Author: Katie Schuermann

I believe the Holy Scriptures to be the inerrant Word of God, inspired by the Holy Spirit and fulfilled in Christ Jesus, our risen Lord and Savior. Therefore, I have faith that children are exactly what God tells us they are in His Word: a heritage to receive from Him. Children are not a prize for me to earn, a commodity for me to demand, nor an idol for me to worship. They are a gift which my Heavenly Father only has the privilege to bestow and to withhold. If God makes me a mother, then I can receive His good gift of a child with all joy and confidence in His love for me.

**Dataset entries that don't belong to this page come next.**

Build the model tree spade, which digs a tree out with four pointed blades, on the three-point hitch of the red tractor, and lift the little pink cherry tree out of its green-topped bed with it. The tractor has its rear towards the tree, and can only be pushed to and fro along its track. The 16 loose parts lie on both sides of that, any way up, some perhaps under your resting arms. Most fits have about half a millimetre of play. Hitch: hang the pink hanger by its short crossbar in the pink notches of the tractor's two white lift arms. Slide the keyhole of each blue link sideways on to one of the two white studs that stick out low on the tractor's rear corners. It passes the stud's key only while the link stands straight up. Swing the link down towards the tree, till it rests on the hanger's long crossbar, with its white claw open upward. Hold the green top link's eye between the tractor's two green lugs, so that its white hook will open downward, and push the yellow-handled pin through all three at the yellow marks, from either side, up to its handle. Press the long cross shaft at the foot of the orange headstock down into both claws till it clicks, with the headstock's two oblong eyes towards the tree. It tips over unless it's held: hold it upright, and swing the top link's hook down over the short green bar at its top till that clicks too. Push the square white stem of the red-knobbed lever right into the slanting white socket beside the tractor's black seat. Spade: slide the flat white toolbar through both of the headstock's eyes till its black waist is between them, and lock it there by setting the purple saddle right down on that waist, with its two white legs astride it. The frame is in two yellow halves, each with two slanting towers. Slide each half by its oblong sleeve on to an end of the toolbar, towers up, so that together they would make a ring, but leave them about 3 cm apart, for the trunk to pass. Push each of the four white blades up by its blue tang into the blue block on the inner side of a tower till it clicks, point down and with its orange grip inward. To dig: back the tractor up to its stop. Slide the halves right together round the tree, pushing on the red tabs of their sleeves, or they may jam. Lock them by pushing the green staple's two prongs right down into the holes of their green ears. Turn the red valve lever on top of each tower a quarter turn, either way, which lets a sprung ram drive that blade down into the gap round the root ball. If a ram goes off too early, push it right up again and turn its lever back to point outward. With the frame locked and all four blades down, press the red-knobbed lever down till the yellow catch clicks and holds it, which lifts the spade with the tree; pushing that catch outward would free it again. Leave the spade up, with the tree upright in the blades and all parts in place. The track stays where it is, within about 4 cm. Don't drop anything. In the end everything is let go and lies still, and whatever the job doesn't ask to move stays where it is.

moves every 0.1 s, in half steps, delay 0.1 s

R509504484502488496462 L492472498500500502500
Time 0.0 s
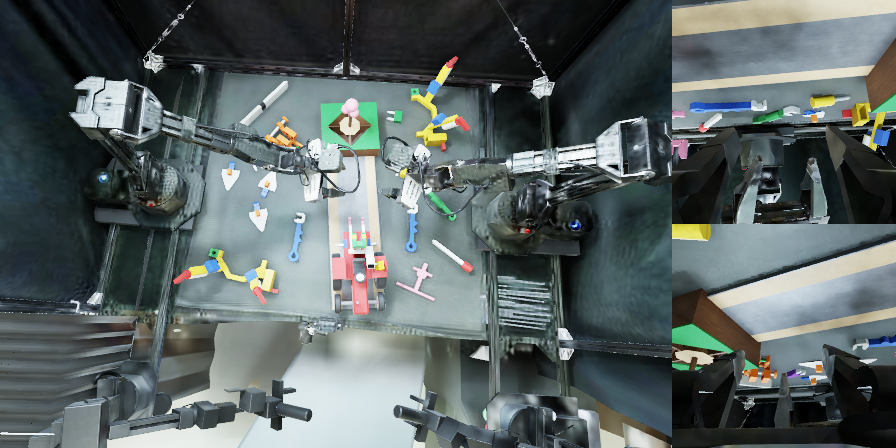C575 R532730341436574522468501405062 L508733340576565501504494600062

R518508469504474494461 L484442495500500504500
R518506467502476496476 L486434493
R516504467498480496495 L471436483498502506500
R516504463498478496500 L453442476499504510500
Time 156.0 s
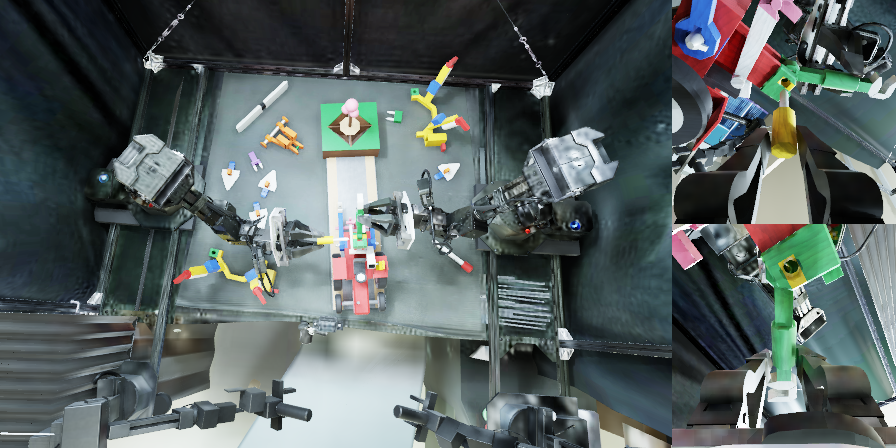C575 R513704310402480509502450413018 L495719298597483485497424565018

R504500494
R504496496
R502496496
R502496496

If God does not make me a mother, then I can still know with all joy and confidence that God loves me completely in His perfect gift of the Child Jesus whose sacrifice on the cross atoned for my sin and reconciled me to my Heavenly Father. I am God’s own child, purchased and won by the blood of Jesus, and God promises in His Word that He will work all things - even my barrenness - for my eternal good. For this reason, I can in faith confess that my barrenness is a blessing.

Why Me?

MP900382674When asking God the question “Why me?” in regards to my suffering, I replace the clear promises of God in the Bible with a false expectation for something which God’s Word doesn’t actually promise.

I am not promised success or wealth or happiness or health or easy living or children. I deserve none of these things. My goodness is as filthy rags, and God owes me nothing good in return.

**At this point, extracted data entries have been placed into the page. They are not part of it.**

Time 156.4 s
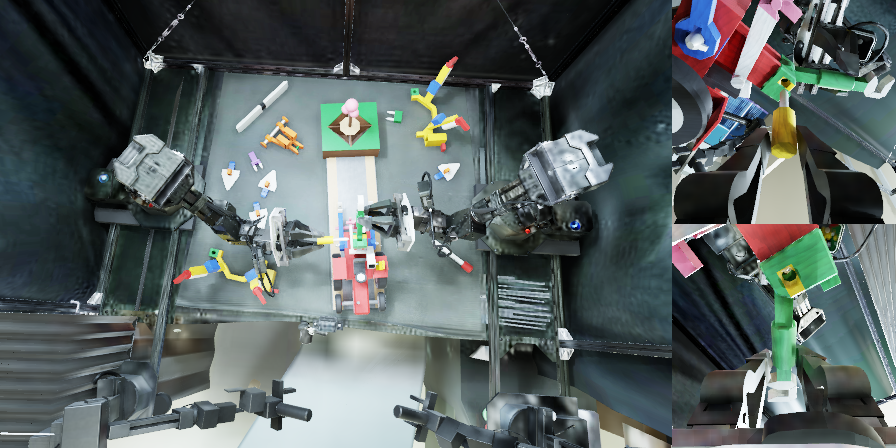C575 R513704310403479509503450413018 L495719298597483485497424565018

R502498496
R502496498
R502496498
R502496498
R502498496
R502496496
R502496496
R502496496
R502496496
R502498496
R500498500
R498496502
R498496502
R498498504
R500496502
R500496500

Only because God is good Himself does He graciously promise and grant me forgiveness and salvation and peace and my daily bread. In fact, He is so good and wise that He also promises and grants me suffering and fatherly discipline and the refiner’s fire.

“Why me?”

Because I’m baptized into Christ to die with Him and live again. Because I’m loved. Because my Father in heaven keeps me, a dumb sheep prone to stray, from wandering away from the flock. Because the Bible tells me so.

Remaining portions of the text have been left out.